The accused were arrested on April 14 and produced before the court, where the investigating team sought custodial interrogation. According to the prosecution, several bank accounts, digital devices, and associated entities are yet to be examined in detail. The funds were allegedly collected through various investment channels and moved across multiple layers, making it difficult to establish the end-use and final destination.

The case surfaced following complaints by a group of investors, who alleged that they were systematically deceived. The complainants described the operation as a “pre-planned and organised financial fraud” and claimed that the total amount involved could exceed ₹150 crore. Investigators believe that more than 50 investors may have been affected.

As per the complaint, the accused assured investors of fixed monthly returns of 2%, translating to approximately 24% annually.

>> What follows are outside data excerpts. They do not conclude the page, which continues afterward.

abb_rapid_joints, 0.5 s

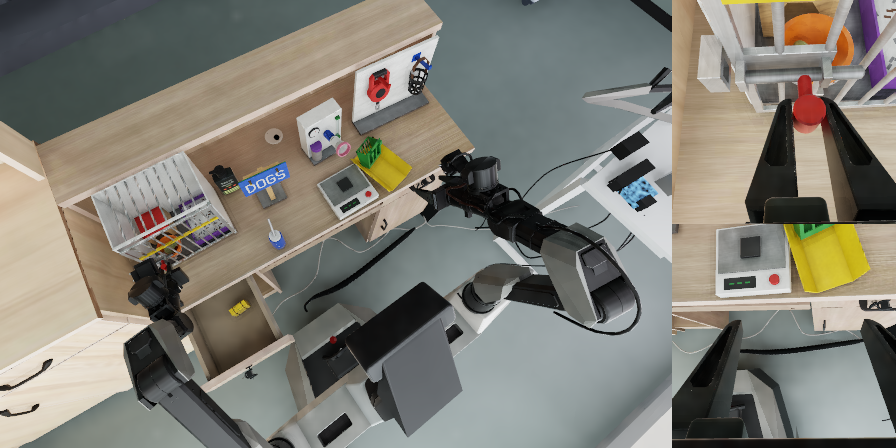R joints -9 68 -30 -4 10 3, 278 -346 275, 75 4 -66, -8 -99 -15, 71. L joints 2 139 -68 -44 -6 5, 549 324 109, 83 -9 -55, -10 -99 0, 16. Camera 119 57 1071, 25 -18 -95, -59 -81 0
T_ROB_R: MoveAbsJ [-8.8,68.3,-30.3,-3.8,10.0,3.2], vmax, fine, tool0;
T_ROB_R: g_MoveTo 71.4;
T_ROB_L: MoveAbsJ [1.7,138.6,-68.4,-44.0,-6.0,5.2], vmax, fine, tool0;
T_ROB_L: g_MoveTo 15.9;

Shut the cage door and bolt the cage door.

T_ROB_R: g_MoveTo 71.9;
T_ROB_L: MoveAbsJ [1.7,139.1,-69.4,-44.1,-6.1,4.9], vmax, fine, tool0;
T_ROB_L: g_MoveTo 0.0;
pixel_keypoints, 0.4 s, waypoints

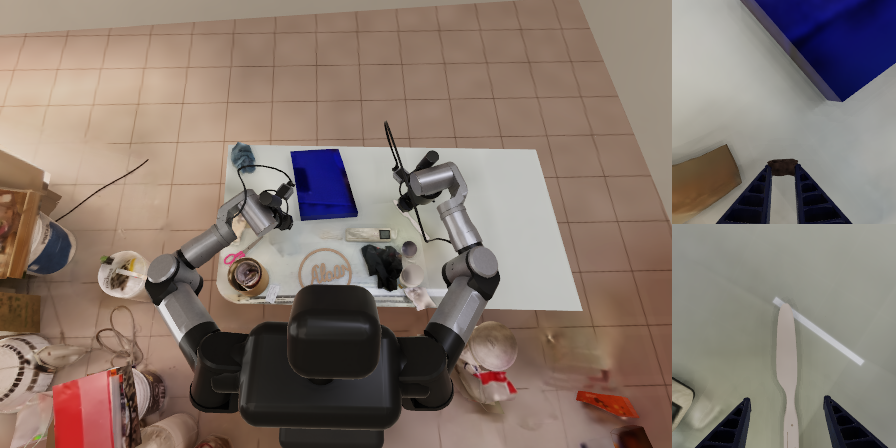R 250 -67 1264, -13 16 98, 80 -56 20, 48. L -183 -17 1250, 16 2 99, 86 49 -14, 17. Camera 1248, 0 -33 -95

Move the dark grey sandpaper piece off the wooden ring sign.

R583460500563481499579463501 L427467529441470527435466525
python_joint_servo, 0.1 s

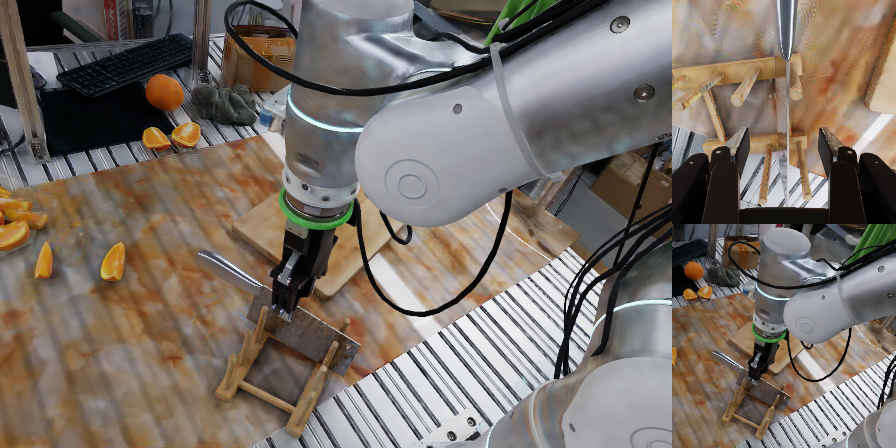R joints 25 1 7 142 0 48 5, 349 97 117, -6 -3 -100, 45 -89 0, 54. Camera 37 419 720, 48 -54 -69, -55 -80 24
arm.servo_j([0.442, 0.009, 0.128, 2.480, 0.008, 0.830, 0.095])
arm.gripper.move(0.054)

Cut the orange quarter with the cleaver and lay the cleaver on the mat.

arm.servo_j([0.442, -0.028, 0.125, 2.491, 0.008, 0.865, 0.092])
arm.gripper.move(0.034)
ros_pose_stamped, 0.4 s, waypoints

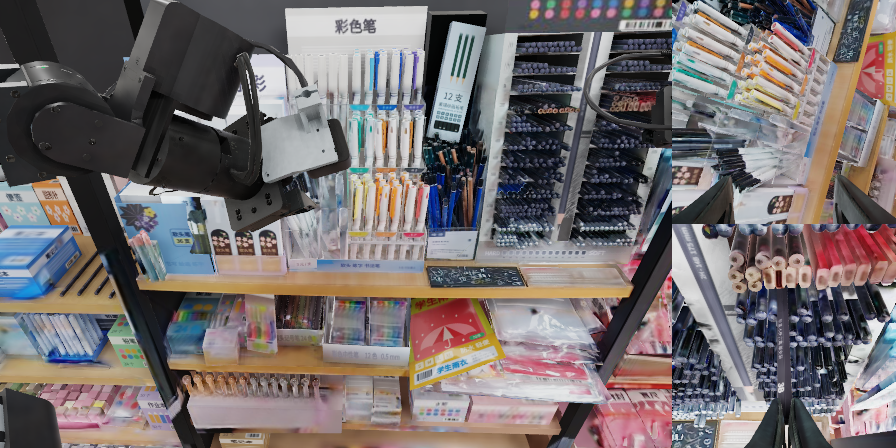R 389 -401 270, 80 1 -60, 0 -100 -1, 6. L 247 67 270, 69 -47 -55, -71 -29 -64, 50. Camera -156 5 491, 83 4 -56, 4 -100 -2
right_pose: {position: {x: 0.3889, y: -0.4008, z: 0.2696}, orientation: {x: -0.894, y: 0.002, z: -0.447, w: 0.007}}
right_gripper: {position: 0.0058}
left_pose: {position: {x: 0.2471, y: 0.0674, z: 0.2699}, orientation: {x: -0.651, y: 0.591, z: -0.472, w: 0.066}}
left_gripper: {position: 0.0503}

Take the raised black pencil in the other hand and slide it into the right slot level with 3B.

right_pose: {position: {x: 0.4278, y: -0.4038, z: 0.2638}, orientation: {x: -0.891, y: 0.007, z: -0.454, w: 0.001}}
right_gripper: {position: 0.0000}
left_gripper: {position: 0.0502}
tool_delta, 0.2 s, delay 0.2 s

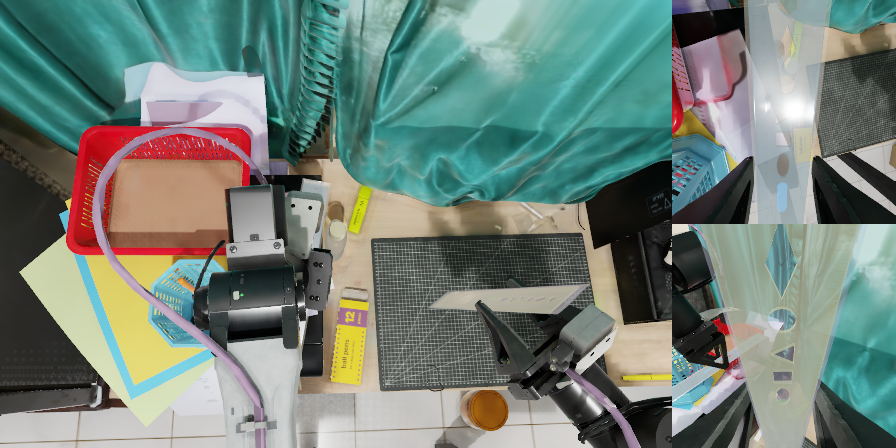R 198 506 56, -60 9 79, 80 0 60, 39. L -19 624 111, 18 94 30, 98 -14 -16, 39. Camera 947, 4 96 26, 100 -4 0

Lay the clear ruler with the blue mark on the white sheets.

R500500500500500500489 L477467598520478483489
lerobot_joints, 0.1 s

They claimed that the funds would be invested in derivatives trading and IPO opportunities to generate consistent profits. Initially, some investors reportedly received payouts, which helped build trust. However, payments allegedly stopped towards the end of 2025, after which investors were repeatedly given assurances and shifting timelines.

Victims have alleged that when they began demanding their money back, they were met with evasive responses and repeated delays. To maintain credibility, the accused allegedly used fake digital platforms and dashboards that displayed fabricated data about investments and returns.

Investigators have further found that several online interfaces and banking dashboards shown to investors were cloned or entirely fake, with no linkage to any legitimate financial system. These platforms were used to create the illusion that the funds were actively invested and generating returns, while in reality, the money was being diverted to other accounts.

In its order, the court noted that there were sufficient indications of “misappropriation of funds and concealment of the money trail,” making custodial interrogation necessary. Rejecting the defence arguments, the court held that continued custody was crucial for an effective investigation at this stage.

At present, agencies are analysing bank records, digital evidence, investment channels, and linked companies to piece together the full extent of the network. Efforts are also being made to identify other individuals who may have been involved and to determine whether more investors were similarly targeted.

The case once again highlights the risks associated with schemes promising unusually high and assured returns. Experts caution that investors should thoroughly verify the credibility and transparency of any investment opportunity before committing funds.

Further revelations are expected in the coming days as investigators continue to unravel the layers of the alleged fraud and track down additional links in the network.